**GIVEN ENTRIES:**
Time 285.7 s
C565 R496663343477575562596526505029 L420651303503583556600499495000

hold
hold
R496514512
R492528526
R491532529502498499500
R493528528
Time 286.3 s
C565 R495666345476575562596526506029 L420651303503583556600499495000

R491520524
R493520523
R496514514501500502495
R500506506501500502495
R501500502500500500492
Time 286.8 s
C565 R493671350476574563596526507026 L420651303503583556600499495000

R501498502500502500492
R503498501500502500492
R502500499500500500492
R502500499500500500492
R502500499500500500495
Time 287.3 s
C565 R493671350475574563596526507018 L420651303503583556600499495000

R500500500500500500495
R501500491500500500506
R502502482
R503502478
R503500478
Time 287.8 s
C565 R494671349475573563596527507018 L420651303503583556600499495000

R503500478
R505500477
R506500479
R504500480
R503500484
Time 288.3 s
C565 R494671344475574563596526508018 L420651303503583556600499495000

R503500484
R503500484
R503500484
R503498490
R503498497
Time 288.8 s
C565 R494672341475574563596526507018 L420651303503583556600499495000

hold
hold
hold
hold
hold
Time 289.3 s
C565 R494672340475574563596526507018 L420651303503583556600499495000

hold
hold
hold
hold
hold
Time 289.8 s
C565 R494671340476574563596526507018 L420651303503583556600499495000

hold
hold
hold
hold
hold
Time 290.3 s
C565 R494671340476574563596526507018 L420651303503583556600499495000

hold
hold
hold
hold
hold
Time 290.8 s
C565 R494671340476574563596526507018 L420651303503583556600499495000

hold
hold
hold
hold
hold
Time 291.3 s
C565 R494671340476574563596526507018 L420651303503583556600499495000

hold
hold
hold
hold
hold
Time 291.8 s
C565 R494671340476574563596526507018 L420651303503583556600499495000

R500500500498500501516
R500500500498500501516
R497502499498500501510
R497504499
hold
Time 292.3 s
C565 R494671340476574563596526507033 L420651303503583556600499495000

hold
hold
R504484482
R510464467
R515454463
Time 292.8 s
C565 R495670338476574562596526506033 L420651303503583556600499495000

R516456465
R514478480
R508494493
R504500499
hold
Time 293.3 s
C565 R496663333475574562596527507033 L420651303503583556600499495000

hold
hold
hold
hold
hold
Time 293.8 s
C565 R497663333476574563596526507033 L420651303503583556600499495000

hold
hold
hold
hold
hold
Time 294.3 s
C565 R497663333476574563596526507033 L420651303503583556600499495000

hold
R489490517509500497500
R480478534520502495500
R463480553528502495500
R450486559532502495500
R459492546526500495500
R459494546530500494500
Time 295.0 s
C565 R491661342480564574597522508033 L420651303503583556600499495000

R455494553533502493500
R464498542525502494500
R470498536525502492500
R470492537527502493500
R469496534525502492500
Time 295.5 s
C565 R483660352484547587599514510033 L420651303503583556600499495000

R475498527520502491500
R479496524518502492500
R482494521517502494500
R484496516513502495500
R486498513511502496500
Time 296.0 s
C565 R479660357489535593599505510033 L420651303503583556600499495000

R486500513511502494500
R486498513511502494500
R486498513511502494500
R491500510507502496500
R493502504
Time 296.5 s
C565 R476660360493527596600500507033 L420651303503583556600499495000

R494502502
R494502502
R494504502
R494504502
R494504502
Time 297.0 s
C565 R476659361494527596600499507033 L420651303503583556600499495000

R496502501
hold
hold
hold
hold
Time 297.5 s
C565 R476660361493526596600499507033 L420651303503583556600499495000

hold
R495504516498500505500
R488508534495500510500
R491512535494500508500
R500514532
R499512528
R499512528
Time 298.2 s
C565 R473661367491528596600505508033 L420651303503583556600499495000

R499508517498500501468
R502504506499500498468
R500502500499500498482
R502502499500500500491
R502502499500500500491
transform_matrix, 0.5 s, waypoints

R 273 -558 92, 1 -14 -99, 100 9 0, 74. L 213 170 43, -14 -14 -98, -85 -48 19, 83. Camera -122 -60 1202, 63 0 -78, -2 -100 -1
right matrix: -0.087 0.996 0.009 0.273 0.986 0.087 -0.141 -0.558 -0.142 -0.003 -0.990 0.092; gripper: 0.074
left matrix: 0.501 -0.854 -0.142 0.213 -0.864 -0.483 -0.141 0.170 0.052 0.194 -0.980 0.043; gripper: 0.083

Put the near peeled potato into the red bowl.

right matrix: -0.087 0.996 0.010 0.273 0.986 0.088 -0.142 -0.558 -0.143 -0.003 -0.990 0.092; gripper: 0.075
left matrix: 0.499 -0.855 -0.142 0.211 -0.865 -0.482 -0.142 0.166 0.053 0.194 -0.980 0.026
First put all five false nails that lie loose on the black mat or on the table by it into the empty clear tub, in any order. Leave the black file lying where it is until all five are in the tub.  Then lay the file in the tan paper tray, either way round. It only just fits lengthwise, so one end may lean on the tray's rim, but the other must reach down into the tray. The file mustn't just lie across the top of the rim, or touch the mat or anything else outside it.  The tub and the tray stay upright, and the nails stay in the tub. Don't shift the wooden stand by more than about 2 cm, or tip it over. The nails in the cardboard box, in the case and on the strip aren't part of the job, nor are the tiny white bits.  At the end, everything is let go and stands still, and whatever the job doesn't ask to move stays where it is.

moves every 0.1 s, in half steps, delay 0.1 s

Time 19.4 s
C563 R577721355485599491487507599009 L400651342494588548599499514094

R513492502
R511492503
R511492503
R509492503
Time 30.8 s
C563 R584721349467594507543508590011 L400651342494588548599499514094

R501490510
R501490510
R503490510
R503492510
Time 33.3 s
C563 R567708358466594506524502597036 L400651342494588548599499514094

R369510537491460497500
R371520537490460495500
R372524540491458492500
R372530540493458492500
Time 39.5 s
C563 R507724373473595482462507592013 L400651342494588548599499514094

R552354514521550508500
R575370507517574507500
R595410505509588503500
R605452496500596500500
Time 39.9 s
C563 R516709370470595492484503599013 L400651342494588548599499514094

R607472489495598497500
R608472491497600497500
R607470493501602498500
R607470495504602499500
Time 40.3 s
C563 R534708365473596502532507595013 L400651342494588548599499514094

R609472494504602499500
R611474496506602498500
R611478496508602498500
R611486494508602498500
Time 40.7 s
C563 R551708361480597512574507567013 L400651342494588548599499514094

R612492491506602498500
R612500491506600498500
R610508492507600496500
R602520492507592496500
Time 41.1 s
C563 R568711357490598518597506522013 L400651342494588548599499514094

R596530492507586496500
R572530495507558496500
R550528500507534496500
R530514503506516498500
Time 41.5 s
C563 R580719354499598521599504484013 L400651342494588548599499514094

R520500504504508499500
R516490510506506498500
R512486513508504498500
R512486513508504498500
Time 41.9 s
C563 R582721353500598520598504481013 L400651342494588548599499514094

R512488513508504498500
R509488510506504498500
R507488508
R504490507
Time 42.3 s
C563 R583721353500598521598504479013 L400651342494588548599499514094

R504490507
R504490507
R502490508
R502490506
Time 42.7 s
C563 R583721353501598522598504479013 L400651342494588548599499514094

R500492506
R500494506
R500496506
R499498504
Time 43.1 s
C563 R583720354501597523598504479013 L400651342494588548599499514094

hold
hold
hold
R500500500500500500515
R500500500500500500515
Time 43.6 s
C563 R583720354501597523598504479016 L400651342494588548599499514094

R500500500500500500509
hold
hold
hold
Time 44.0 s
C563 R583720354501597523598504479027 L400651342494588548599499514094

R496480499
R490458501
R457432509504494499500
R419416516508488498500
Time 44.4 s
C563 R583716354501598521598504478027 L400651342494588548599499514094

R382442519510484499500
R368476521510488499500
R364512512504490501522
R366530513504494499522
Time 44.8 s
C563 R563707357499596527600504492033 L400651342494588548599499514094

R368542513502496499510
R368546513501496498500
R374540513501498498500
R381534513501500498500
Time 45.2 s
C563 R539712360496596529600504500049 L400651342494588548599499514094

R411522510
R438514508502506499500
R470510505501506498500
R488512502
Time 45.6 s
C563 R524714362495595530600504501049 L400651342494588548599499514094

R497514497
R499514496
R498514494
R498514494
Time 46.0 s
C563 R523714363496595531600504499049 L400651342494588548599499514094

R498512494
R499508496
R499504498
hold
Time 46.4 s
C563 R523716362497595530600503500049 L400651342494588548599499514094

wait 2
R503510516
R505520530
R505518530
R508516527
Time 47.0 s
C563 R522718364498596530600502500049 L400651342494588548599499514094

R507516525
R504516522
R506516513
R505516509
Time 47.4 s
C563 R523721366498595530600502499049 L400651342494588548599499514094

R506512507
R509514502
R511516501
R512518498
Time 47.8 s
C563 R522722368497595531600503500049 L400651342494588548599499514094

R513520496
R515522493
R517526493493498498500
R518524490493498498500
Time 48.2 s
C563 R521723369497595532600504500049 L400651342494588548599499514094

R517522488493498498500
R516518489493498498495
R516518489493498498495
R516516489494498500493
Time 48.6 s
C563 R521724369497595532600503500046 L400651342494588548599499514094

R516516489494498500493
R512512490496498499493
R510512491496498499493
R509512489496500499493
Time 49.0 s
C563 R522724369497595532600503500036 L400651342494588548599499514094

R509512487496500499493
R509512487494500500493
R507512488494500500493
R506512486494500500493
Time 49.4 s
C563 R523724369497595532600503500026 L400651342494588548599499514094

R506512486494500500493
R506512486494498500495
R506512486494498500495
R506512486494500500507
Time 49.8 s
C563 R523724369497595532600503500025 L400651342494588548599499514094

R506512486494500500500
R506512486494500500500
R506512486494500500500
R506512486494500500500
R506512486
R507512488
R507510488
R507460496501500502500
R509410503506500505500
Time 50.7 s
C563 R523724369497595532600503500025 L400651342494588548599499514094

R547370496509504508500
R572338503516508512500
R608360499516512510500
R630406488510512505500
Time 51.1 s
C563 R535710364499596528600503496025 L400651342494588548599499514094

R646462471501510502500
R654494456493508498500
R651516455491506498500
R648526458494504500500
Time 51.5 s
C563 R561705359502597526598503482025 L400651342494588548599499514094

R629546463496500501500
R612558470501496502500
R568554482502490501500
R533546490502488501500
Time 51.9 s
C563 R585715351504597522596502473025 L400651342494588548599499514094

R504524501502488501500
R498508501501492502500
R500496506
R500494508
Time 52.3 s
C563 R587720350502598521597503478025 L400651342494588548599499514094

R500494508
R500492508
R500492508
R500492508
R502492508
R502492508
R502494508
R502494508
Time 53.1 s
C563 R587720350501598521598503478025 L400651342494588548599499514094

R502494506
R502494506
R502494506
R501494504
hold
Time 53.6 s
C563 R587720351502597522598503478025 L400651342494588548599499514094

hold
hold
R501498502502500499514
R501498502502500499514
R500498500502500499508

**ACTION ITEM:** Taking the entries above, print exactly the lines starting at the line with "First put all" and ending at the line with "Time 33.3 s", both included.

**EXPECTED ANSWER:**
First put all five false nails that lie loose on the black mat or on the table by it into the empty clear tub, in any order. Leave the black file lying where it is until all five are in the tub.  Then lay the file in the tan paper tray, either way round. It only just fits lengthwise, so one end may lean on the tray's rim, but the other must reach down into the tray. The file mustn't just lie across the top of the rim, or touch the mat or anything else outside it.  The tub and the tray stay upright, and the nails stay in the tub. Don't shift the wooden stand by more than about 2 cm, or tip it over. The nails in the cardboard box, in the case and on the strip aren't part of the job, nor are the tiny white bits.  At the end, everything is let go and stands still, and whatever the job doesn't ask to move stays where it is.

moves every 0.1 s, in half steps, delay 0.1 s

Time 19.4 s
C563 R577721355485599491487507599009 L400651342494588548599499514094

R513492502
R511492503
R511492503
R509492503
Time 30.8 s
C563 R584721349467594507543508590011 L400651342494588548599499514094

R501490510
R501490510
R503490510
R503492510
Time 33.3 s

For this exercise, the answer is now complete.